JPMorgan Chase CEO Jamie Dimon on Monday warned of similarities between the current moment and the years just before the 2008 financial crisis, saying he’s anxious that lofty asset prices are fueling the risk of a coming credit cycle.
The bank has more competitors than ever now, and everyone’s on offense, the CEO said.
“My own view is people are getting a little comfortable that this is real, these high asset prices and high volumes – that we won’t have any kind of problem whatsoever,” Dimon said during the bank’s company update event in New York City.
“Everyone’s coining money and everyone’s great,” Dimon said. “It does feel really good. And then when I think about all the factors taking place, I like to take a deep breath and say, ‘Watch out.’”
A swing in the opposite direction is coming, Dimon said, adding he doesn’t know when. “My anxiety is high over it. I’m not assuaged by the fact that asset prices are high. In fact, I think that adds to the risk,” he said.
“Unfortunately, we did see this in ’05, and ’06, and ’07. Almost the same thing,” Dimon said. “The rising tide was lifting all boats, everyone was making a lot of money, people were leveraging to the hilt. The sky was the limit.”
The CEO of the biggest U.S. bank frequently frets over the geopolitical environment or signs of cracks in the credit environment.
Amid intense competition to make loans, JPMorgan remains “quite cautious,” Dimon told investors Monday.
“We stick to our own rules,” he said.
If the bank loses business “because we don’t want to underwrite a leveraged loan, so be it. We’re not chasing anything,” he added.
He appeared to contrast that with what he sees as “a couple of people doing some dumb things” to “create [net interest income] or say they’re winning in the markets business, or something like that.”
Analysts asked Dimon about the bank’s appetite toward acquisitions, given the amount of excess capital JPMorgan holds and the more favorable regulatory environment for M&A.

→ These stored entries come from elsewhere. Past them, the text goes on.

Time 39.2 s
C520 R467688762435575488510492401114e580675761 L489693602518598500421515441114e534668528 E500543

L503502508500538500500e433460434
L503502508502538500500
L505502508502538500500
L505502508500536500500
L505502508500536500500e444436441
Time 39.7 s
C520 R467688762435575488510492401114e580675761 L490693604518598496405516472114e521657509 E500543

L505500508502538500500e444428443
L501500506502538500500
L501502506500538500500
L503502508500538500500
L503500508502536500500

Dimon expressed a clear preference for organic growth but said “inorganic is very important.”
He named payments and asset and wealth management as two areas where an acquisition holds appeal.
“I’d love Mary [Callahan Erdoes, the bank’s CEO of asset and wealth management] to buy something if it made sense,” Dimon said. But if it doesn’t, the bank has the ability to hire people and grow on its own, he added.

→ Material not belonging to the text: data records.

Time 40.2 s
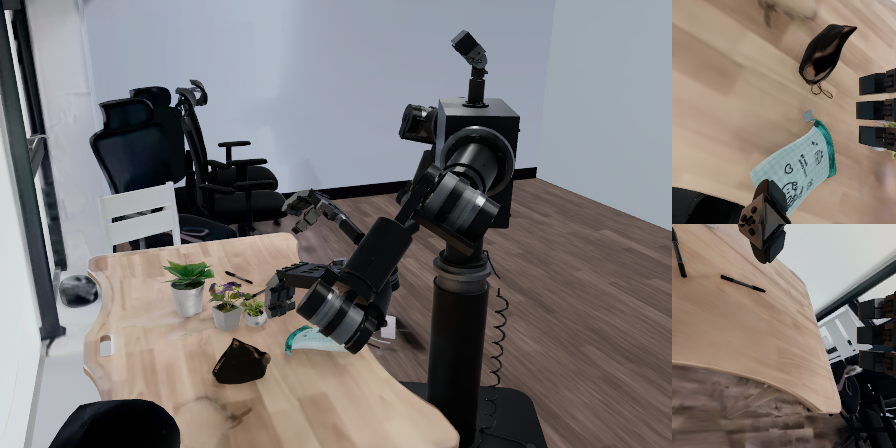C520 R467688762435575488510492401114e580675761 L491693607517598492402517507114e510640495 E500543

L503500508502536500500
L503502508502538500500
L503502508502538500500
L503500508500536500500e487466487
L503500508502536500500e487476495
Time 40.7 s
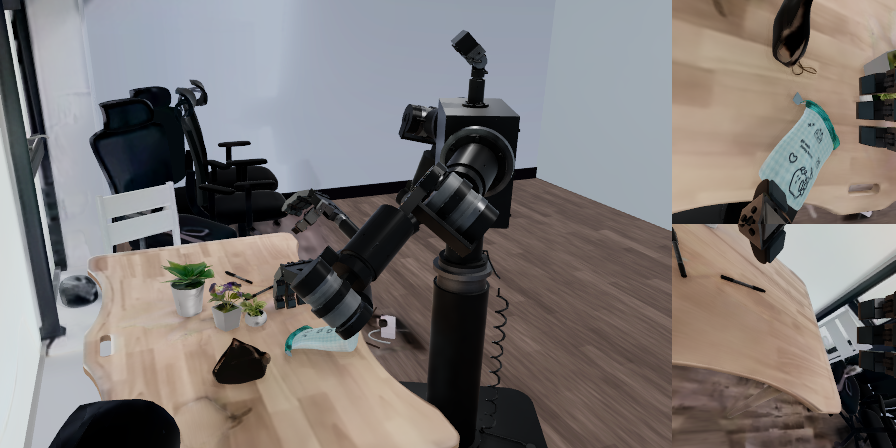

“Payments, I would look at all the time,” Dimon said. “We’ve done several, some did not work, as you know. But that doesn’t mean we wouldn’t try again.”

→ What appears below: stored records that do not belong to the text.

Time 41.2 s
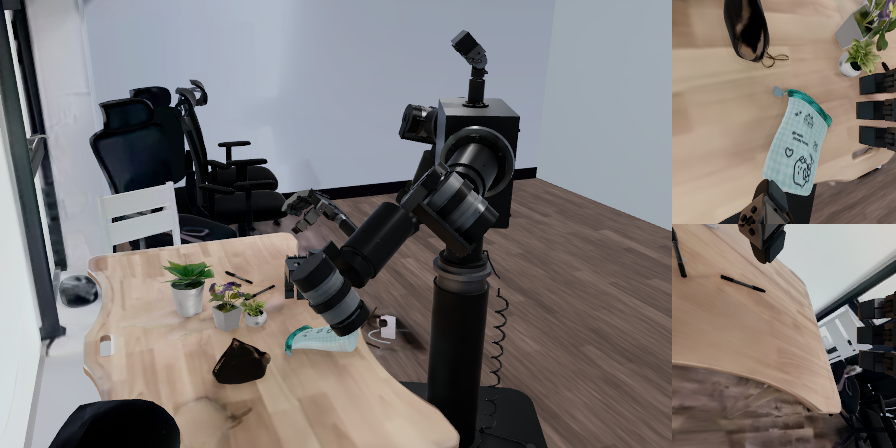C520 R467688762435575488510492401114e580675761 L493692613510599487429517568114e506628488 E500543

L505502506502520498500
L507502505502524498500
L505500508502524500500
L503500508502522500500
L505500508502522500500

Growing without making acquisitions is “hard, but it’s your way, your culture, your people, your technology,” he said. “Any merger you do, any one of them, you are talking about consolidating systems and people and back offices and [communications] teams and cultures.”
In commercial and investment banking, growing organically seems better, he said. With an acquisition in one of those segments, “you’re taking on other people’s books, and other people’s systems, and other people’s credit and their loans.”
The CEO believes the bank can deploy some $40 billion to $50 billion organically over the next five years, pointing to things like the bank’s security and resiliency initiative, being led by former Geico CEO Todd Combs.
With that initiative, JPMorgan has said it will make direct equity and venture capital investments of up to $10 billion, but “we could do $20 billion,” Dimon said.
He also noted the incremental revenue opportunity that comes with technology investments, which the bank is focused on.
Dimon, who turns 70 next month and has been CEO for two decades, was again asked for the latest projection on his time remaining at the helm of the bank.
“I’m here for a few years as CEO, and maybe a few after that as executive chairman, pending whatever the board wants to do,” he said.